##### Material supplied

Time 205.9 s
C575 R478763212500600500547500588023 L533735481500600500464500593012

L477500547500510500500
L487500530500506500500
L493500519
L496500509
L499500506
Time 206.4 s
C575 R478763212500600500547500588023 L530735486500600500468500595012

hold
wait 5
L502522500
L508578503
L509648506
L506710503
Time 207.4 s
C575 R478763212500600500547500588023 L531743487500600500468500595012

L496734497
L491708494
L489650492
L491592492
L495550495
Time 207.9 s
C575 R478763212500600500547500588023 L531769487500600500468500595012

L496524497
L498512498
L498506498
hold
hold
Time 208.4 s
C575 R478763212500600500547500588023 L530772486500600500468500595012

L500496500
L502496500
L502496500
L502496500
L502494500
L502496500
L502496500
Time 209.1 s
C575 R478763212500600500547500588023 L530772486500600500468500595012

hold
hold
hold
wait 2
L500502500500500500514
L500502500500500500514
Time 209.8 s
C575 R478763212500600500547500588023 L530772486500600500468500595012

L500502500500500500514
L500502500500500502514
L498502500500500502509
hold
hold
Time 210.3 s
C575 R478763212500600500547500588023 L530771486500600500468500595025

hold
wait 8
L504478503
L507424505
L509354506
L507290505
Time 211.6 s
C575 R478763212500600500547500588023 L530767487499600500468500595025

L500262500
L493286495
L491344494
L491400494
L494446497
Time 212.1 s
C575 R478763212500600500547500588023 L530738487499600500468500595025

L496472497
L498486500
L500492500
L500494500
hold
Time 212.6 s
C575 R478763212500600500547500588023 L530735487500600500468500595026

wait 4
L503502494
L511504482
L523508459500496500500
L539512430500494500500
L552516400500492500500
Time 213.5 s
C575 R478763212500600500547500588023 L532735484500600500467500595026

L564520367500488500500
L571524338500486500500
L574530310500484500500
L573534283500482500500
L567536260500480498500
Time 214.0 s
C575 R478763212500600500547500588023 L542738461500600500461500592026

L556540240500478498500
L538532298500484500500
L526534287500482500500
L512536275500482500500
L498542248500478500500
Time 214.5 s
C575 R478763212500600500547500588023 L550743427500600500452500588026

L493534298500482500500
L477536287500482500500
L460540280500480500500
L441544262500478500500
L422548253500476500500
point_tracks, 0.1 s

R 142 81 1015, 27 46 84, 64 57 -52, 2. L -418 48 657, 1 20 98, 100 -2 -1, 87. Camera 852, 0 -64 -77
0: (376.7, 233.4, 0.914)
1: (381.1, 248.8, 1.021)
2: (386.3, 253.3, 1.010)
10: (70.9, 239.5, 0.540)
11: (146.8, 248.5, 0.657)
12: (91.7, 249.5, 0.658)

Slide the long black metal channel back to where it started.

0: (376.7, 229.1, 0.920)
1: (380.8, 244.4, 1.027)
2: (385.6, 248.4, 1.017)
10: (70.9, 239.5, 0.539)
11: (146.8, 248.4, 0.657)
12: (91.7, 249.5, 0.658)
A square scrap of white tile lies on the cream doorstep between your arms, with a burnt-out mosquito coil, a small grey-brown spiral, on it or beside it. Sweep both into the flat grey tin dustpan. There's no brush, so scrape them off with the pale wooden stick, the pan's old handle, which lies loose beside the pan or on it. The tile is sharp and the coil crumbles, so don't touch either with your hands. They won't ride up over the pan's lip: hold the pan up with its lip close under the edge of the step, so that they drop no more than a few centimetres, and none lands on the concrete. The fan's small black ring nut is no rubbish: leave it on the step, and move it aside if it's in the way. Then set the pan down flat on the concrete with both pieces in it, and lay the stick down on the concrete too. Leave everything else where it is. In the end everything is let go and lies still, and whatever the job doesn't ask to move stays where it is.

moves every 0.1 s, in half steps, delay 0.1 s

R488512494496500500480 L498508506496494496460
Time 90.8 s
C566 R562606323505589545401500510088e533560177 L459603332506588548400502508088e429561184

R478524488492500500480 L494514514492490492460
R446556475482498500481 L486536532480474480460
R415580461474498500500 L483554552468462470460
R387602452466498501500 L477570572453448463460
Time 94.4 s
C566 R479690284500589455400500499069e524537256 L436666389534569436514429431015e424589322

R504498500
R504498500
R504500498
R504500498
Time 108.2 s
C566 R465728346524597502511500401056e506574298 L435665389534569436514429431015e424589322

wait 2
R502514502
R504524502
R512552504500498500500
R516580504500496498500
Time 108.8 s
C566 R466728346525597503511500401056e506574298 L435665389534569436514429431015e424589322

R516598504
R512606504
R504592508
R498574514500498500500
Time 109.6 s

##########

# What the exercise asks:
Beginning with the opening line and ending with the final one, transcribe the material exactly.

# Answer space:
Time 205.9 s
C575 R478763212500600500547500588023 L533735481500600500464500593012

L477500547500510500500
L487500530500506500500
L493500519
L496500509
L499500506
Time 206.4 s
C575 R478763212500600500547500588023 L530735486500600500468500595012

hold
wait 5
L502522500
L508578503
L509648506
L506710503
Time 207.4 s
C575 R478763212500600500547500588023 L531743487500600500468500595012

L496734497
L491708494
L489650492
L491592492
L495550495
Time 207.9 s
C575 R478763212500600500547500588023 L531769487500600500468500595012

L496524497
L498512498
L498506498
hold
hold
Time 208.4 s
C575 R478763212500600500547500588023 L530772486500600500468500595012

L500496500
L502496500
L502496500
L502496500
L502494500
L502496500
L502496500
Time 209.1 s
C575 R478763212500600500547500588023 L530772486500600500468500595012

hold
hold
hold
wait 2
L500502500500500500514
L500502500500500500514
Time 209.8 s
C575 R478763212500600500547500588023 L530772486500600500468500595012

L500502500500500500514
L500502500500500502514
L498502500500500502509
hold
hold
Time 210.3 s
C575 R478763212500600500547500588023 L530771486500600500468500595025

hold
wait 8
L504478503
L507424505
L509354506
L507290505
Time 211.6 s
C575 R478763212500600500547500588023 L530767487499600500468500595025

L500262500
L493286495
L491344494
L491400494
L494446497
Time 212.1 s
C575 R478763212500600500547500588023 L530738487499600500468500595025

L496472497
L498486500
L500492500
L500494500
hold
Time 212.6 s
C575 R478763212500600500547500588023 L530735487500600500468500595026

wait 4
L503502494
L511504482
L523508459500496500500
L539512430500494500500
L552516400500492500500
Time 213.5 s
C575 R478763212500600500547500588023 L532735484500600500467500595026

L564520367500488500500
L571524338500486500500
L574530310500484500500
L573534283500482500500
L567536260500480498500
Time 214.0 s
C575 R478763212500600500547500588023 L542738461500600500461500592026

L556540240500478498500
L538532298500484500500
L526534287500482500500
L512536275500482500500
L498542248500478500500
Time 214.5 s
C575 R478763212500600500547500588023 L550743427500600500452500588026

L493534298500482500500
L477536287500482500500
L460540280500480500500
L441544262500478500500
L422548253500476500500
point_tracks, 0.1 s

R 142 81 1015, 27 46 84, 64 57 -52, 2. L -418 48 657, 1 20 98, 100 -2 -1, 87. Camera 852, 0 -64 -77
0: (376.7, 233.4, 0.914)
1: (381.1, 248.8, 1.021)
2: (386.3, 253.3, 1.010)
10: (70.9, 239.5, 0.540)
11: (146.8, 248.5, 0.657)
12: (91.7, 249.5, 0.658)

Slide the long black metal channel back to where it started.

0: (376.7, 229.1, 0.920)
1: (380.8, 244.4, 1.027)
2: (385.6, 248.4, 1.017)
10: (70.9, 239.5, 0.539)
11: (146.8, 248.4, 0.657)
12: (91.7, 249.5, 0.658)
A square scrap of white tile lies on the cream doorstep between your arms, with a burnt-out mosquito coil, a small grey-brown spiral, on it or beside it. Sweep both into the flat grey tin dustpan. There's no brush, so scrape them off with the pale wooden stick, the pan's old handle, which lies loose beside the pan or on it. The tile is sharp and the coil crumbles, so don't touch either with your hands. They won't ride up over the pan's lip: hold the pan up with its lip close under the edge of the step, so that they drop no more than a few centimetres, and none lands on the concrete. The fan's small black ring nut is no rubbish: leave it on the step, and move it aside if it's in the way. Then set the pan down flat on the concrete with both pieces in it, and lay the stick down on the concrete too. Leave everything else where it is. In the end everything is let go and lies still, and whatever the job doesn't ask to move stays where it is.

moves every 0.1 s, in half steps, delay 0.1 s

R488512494496500500480 L498508506496494496460
Time 90.8 s
C566 R562606323505589545401500510088e533560177 L459603332506588548400502508088e429561184

R478524488492500500480 L494514514492490492460
R446556475482498500481 L486536532480474480460
R415580461474498500500 L483554552468462470460
R387602452466498501500 L477570572453448463460
Time 94.4 s
C566 R479690284500589455400500499069e524537256 L436666389534569436514429431015e424589322

R504498500
R504498500
R504500498
R504500498
Time 108.2 s
C566 R465728346524597502511500401056e506574298 L435665389534569436514429431015e424589322

wait 2
R502514502
R504524502
R512552504500498500500
R516580504500496498500
Time 108.8 s
C566 R466728346525597503511500401056e506574298 L435665389534569436514429431015e424589322

R516598504
R512606504
R504592508
R498574514500498500500
Time 109.6 s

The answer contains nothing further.